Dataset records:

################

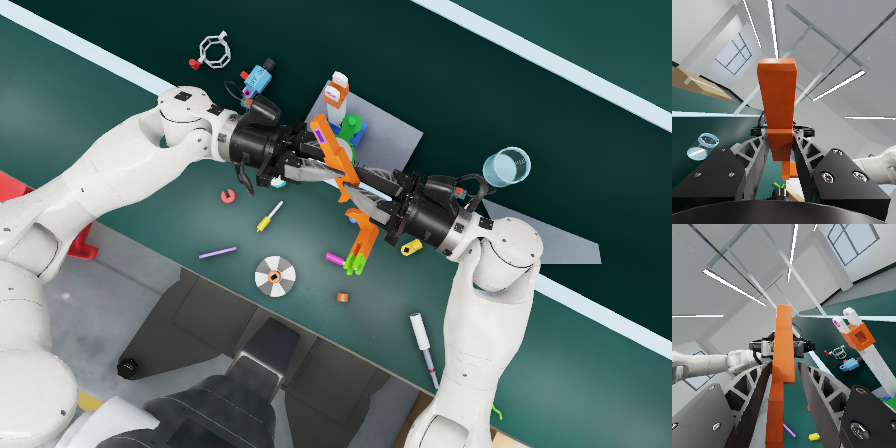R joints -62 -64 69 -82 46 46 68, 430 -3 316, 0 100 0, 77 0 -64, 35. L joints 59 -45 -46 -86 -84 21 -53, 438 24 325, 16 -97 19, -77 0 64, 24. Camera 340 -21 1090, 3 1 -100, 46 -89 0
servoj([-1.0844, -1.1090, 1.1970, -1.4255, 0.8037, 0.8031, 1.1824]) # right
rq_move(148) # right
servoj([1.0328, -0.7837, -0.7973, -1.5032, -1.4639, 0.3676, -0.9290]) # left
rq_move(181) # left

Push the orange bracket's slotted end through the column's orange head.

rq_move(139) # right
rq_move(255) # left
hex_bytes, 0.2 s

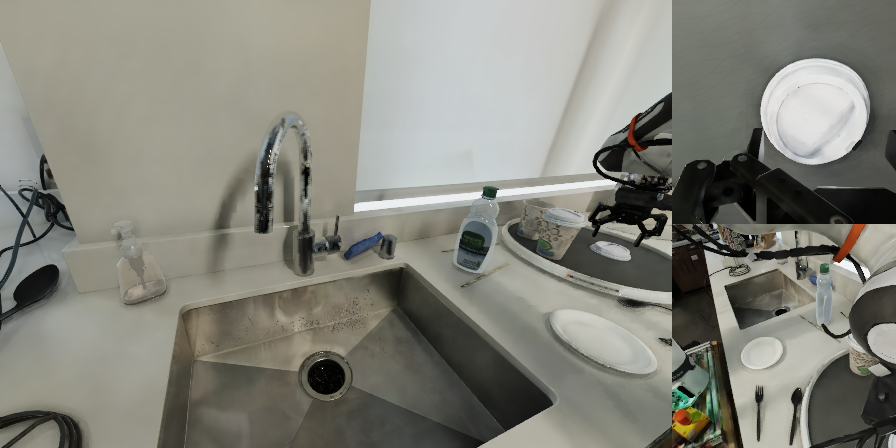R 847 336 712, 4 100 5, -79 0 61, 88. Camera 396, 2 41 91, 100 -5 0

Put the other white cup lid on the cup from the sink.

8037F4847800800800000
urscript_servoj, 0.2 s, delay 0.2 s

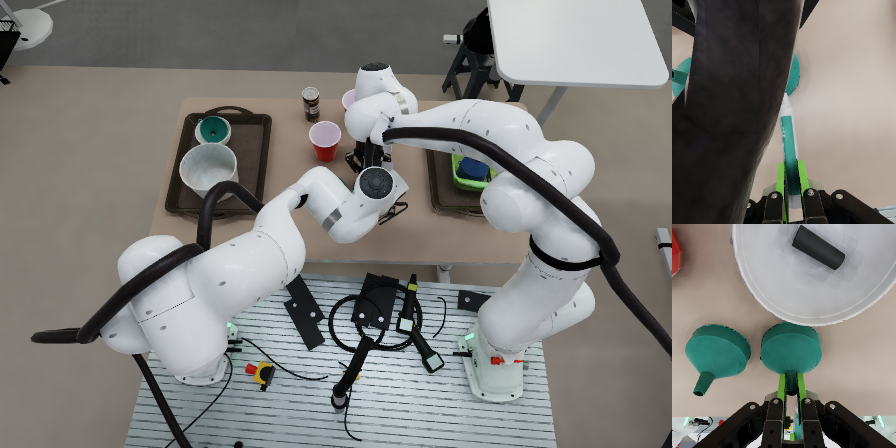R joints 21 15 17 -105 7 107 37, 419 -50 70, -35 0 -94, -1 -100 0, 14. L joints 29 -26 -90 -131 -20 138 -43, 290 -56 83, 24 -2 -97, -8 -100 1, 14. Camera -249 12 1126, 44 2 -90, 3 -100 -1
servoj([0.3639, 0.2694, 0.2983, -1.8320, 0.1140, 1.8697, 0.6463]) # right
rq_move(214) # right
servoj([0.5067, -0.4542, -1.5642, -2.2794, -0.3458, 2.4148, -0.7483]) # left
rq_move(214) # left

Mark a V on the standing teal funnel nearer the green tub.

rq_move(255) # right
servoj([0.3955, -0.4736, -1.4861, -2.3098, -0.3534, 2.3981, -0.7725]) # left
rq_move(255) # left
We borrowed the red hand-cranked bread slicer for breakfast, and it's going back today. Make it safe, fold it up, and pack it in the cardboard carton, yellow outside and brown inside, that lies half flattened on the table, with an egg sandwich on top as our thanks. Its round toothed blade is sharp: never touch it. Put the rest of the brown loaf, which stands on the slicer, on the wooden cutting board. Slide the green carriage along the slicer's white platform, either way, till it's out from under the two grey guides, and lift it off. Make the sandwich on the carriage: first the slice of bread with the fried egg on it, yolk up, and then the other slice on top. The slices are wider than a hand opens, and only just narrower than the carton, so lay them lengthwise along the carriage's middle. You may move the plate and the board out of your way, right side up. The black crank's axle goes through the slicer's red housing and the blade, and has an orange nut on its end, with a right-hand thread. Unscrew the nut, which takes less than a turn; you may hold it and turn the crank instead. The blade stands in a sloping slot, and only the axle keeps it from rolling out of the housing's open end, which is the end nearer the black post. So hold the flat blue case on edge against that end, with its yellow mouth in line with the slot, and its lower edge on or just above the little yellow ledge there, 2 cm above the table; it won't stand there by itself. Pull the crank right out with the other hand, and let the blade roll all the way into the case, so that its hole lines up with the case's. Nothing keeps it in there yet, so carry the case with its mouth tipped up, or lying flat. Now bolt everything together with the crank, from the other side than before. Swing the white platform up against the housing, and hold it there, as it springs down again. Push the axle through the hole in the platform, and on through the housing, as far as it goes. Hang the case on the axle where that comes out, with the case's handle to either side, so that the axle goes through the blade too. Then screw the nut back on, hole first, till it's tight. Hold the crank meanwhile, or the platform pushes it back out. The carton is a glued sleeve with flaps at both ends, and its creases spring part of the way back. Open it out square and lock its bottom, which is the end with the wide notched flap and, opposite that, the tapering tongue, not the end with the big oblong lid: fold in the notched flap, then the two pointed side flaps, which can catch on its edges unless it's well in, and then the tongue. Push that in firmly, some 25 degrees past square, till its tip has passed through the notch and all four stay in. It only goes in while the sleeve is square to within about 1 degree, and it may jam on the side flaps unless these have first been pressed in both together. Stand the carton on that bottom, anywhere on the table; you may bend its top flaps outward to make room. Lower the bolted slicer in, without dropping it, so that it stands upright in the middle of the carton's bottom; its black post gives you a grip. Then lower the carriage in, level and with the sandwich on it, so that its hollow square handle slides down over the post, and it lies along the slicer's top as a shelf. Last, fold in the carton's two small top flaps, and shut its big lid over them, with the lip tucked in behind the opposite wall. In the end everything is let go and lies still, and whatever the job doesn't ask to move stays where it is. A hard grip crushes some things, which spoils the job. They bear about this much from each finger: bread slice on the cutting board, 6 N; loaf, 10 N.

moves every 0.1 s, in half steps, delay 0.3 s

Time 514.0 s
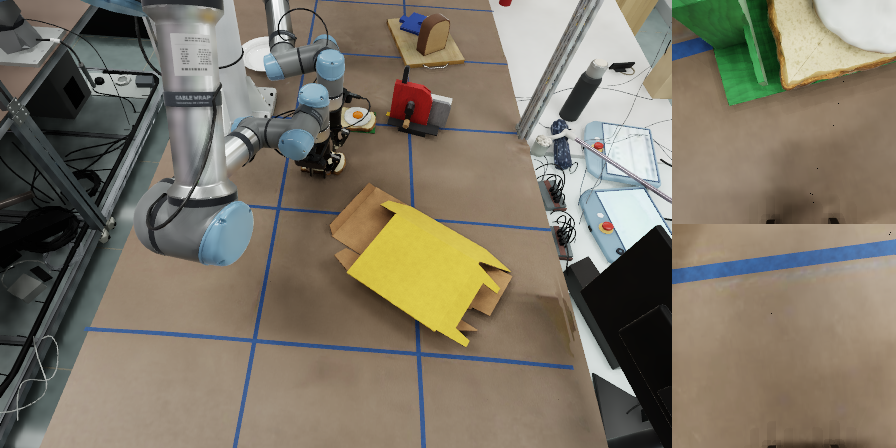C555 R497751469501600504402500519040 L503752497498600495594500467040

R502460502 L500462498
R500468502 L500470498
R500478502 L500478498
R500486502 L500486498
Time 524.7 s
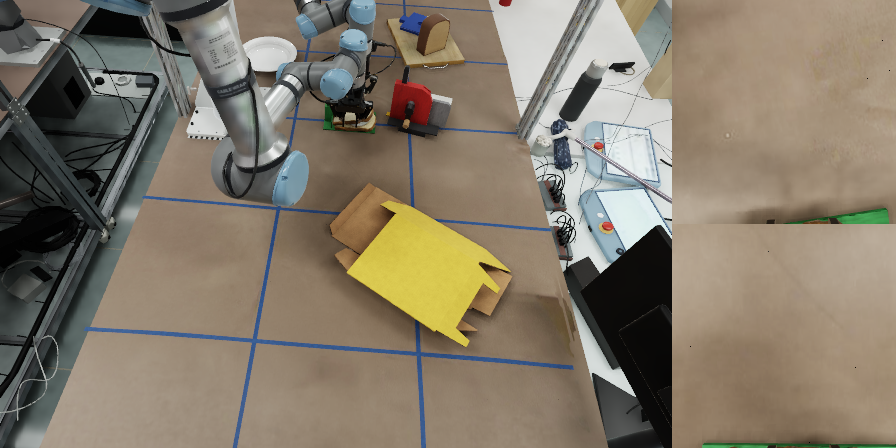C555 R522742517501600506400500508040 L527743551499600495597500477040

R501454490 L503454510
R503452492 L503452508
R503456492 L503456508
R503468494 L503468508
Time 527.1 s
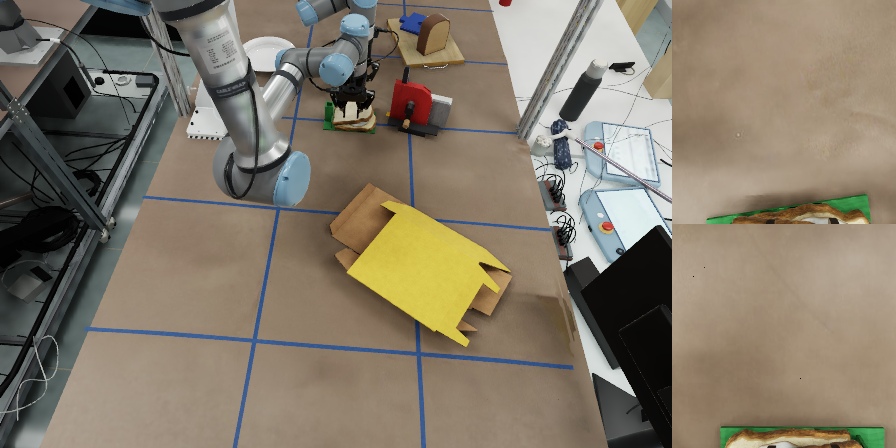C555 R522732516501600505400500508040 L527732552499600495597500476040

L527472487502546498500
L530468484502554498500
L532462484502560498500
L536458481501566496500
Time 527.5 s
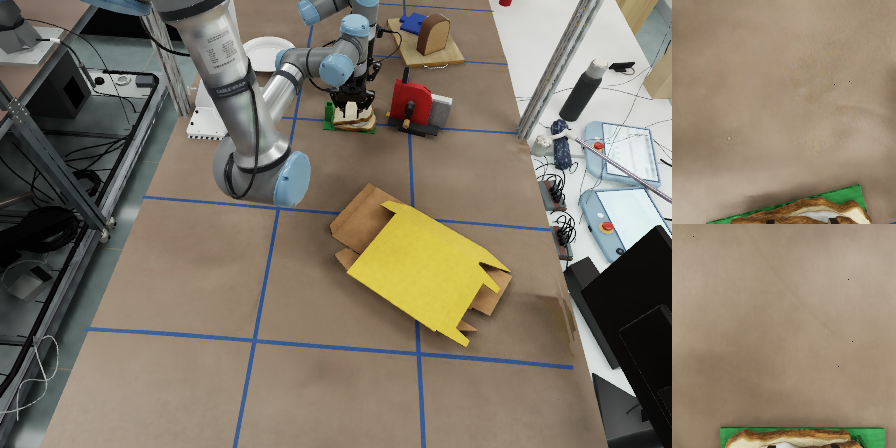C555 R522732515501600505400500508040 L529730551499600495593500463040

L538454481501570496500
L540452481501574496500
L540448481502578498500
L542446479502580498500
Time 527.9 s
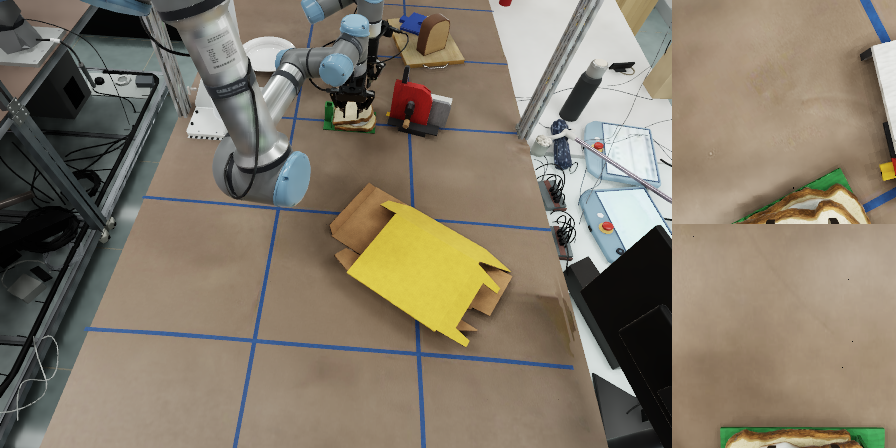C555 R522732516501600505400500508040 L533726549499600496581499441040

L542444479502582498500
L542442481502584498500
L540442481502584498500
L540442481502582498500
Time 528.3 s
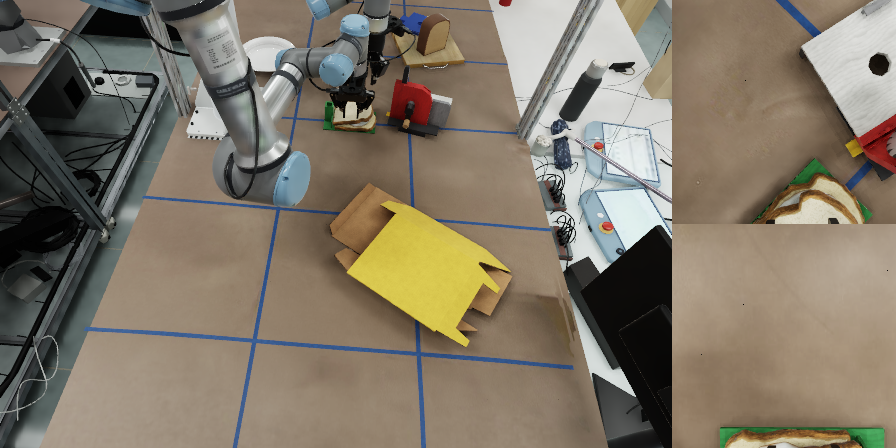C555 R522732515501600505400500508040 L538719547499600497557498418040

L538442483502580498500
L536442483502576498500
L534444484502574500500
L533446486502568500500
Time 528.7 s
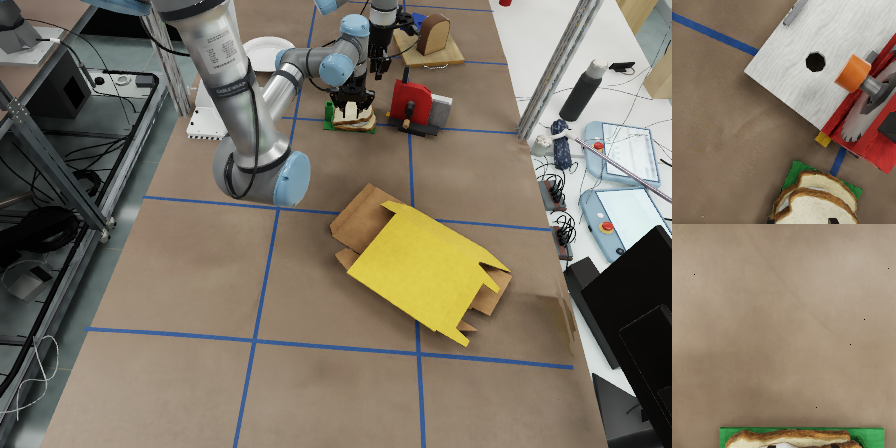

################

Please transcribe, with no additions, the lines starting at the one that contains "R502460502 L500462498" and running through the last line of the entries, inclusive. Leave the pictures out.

R502460502 L500462498
R500468502 L500470498
R500478502 L500478498
R500486502 L500486498
Time 524.7 s
C555 R522742517501600506400500508040 L527743551499600495597500477040

R501454490 L503454510
R503452492 L503452508
R503456492 L503456508
R503468494 L503468508
Time 527.1 s
C555 R522732516501600505400500508040 L527732552499600495597500476040

L527472487502546498500
L530468484502554498500
L532462484502560498500
L536458481501566496500
Time 527.5 s
C555 R522732515501600505400500508040 L529730551499600495593500463040

L538454481501570496500
L540452481501574496500
L540448481502578498500
L542446479502580498500
Time 527.9 s
C555 R522732516501600505400500508040 L533726549499600496581499441040

L542444479502582498500
L542442481502584498500
L540442481502584498500
L540442481502582498500
Time 528.3 s
C555 R522732515501600505400500508040 L538719547499600497557498418040

L538442483502580498500
L536442483502576498500
L534444484502574500500
L533446486502568500500
Time 528.7 s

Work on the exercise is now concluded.